Silicon Microphotonics – The Internet of the Future?

The technology for silicon microphotonics has been around for decades; the problem lies in the ability to produce the optoelectronics in a mass-market, low cost fashion. This branch of technology deals with directing light at a microscopic scale. At least two different materials are used to squeeze the light and ‘Fresnel equations’ are used to direct the light beam.

Since the technology is optical based, it will be awhile before it is seen at people’s homes. Businesses with full optic-fiber networks will be the first to enjoy speeds up to 1000 times faster than what is currently being used.
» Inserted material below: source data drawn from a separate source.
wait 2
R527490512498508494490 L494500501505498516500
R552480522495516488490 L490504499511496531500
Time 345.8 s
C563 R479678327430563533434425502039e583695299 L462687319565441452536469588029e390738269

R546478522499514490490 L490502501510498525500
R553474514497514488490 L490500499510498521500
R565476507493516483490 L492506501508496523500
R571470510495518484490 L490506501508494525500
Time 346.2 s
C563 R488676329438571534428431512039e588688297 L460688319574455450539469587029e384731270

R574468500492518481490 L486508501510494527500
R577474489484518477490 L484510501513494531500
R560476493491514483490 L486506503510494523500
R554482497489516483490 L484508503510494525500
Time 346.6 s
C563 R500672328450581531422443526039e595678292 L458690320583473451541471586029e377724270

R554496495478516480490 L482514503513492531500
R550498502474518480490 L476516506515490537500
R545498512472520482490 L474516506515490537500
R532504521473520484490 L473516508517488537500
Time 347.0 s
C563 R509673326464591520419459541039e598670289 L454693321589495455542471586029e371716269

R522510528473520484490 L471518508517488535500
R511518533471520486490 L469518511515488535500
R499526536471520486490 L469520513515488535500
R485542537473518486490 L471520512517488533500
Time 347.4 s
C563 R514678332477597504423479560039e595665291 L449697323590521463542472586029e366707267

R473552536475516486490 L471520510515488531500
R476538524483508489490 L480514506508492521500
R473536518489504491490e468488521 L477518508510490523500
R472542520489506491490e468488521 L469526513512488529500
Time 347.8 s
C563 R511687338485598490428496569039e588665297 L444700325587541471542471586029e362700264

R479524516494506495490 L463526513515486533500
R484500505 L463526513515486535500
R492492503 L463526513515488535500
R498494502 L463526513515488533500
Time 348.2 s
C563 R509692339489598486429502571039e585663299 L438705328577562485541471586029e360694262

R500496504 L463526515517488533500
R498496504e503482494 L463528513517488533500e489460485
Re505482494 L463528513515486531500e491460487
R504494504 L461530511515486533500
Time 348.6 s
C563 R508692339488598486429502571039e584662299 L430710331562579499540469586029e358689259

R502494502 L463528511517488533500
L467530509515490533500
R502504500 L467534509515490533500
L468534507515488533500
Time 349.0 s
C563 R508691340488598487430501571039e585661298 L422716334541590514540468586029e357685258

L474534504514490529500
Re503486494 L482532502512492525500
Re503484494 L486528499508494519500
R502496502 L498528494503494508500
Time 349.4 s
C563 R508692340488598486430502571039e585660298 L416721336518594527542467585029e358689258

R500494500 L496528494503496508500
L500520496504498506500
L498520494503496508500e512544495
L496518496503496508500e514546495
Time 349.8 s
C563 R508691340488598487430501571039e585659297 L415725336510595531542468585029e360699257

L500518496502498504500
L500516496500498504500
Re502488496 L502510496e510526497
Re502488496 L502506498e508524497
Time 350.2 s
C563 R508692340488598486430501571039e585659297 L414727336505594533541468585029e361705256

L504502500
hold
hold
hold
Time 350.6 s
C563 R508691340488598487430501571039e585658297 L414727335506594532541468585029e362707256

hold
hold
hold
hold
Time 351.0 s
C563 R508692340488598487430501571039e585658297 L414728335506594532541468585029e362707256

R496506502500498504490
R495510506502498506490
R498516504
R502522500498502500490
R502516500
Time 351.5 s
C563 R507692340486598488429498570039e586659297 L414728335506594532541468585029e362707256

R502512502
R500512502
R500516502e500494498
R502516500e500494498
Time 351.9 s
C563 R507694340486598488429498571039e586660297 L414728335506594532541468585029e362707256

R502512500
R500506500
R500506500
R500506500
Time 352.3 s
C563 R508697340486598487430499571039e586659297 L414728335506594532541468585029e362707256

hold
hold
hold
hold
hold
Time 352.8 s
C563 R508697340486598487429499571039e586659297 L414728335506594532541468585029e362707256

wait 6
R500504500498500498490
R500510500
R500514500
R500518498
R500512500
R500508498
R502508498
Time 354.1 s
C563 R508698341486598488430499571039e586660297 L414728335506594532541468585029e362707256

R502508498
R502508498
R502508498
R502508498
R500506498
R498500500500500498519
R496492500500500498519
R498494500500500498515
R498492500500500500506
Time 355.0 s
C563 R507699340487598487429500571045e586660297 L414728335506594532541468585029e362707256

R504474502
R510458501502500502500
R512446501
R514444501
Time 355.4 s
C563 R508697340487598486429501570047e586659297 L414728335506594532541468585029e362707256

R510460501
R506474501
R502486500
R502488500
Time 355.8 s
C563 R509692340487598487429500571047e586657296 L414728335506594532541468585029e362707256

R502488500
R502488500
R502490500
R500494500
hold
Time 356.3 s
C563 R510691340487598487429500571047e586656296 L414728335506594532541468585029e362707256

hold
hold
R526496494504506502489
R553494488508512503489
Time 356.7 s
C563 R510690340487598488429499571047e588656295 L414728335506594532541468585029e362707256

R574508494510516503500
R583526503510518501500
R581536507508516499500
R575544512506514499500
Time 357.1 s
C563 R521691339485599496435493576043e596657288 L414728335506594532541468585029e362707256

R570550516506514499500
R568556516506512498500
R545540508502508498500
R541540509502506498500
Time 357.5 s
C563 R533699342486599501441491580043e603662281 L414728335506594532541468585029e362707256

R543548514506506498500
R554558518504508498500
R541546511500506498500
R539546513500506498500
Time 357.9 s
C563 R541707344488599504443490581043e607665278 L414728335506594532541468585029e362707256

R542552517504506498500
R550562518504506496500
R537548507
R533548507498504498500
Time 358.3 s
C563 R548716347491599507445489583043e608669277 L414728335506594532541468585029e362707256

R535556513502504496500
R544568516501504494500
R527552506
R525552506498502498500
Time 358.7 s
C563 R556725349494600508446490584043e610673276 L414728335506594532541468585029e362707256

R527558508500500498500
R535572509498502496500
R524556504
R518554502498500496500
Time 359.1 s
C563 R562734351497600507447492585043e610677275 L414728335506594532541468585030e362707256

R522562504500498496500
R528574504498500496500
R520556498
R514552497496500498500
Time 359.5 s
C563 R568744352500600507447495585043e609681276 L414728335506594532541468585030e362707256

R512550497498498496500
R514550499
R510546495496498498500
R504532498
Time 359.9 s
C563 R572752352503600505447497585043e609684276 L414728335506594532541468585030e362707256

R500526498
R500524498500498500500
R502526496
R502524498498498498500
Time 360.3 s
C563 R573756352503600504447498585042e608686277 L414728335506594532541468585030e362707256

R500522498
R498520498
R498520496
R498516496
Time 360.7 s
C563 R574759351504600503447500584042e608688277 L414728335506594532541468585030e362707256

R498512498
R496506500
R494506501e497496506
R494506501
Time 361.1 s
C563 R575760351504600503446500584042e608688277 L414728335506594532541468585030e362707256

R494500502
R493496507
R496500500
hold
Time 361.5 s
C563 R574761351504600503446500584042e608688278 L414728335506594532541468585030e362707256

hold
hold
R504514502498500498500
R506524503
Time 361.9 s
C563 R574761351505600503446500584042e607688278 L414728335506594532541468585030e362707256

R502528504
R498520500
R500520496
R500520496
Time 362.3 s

The Microphotonic Advantage

Besides the ability to increase bandwidth, other advantages include lower heat distribution, less power consumption and more noise reduction. These are all great advantages for biotechnology, medical and design firms that require a lot of data to transfer over the network at breakneck speeds. Even though the technology is there and the need is there, the question remains: why are these super-powered networks not being used?

There are no standards created for this type of network. Third-party software and hardware companies do not have a common criterion to build around. The basic make-light-move-through-the-fiber optics is sound, but how the software will control the switches, routers and amplifiers are not yet defined.

In fact, technology is moving at such a speed that microphotonics are now becoming nanophotonics. The basic principles of light transferring data is being developed faster than the ability to use the technology.

The Microphotonics Center posted the agenda for an April 2013 meeting discussing a interconnection hierarchy. They stated, “The 2013 Spring Meeting of the Microphotonics Center Industry Consortium will examine the drivers and timelines for the commercial entry of integrated microphotonic components at each level of the interconnection hierarchy. Particular attention will be given to analysis of the level-to-level technology transition path. The path from network fiber to the data center AOC has not been iterative. The penetration of microphotonics to the backplane and board levels may be even more disruptive with significant barriers of low cost, high component volume and compatibility with electronic design.”

It is clear that silicon microphotonics may not get the chance it deserves.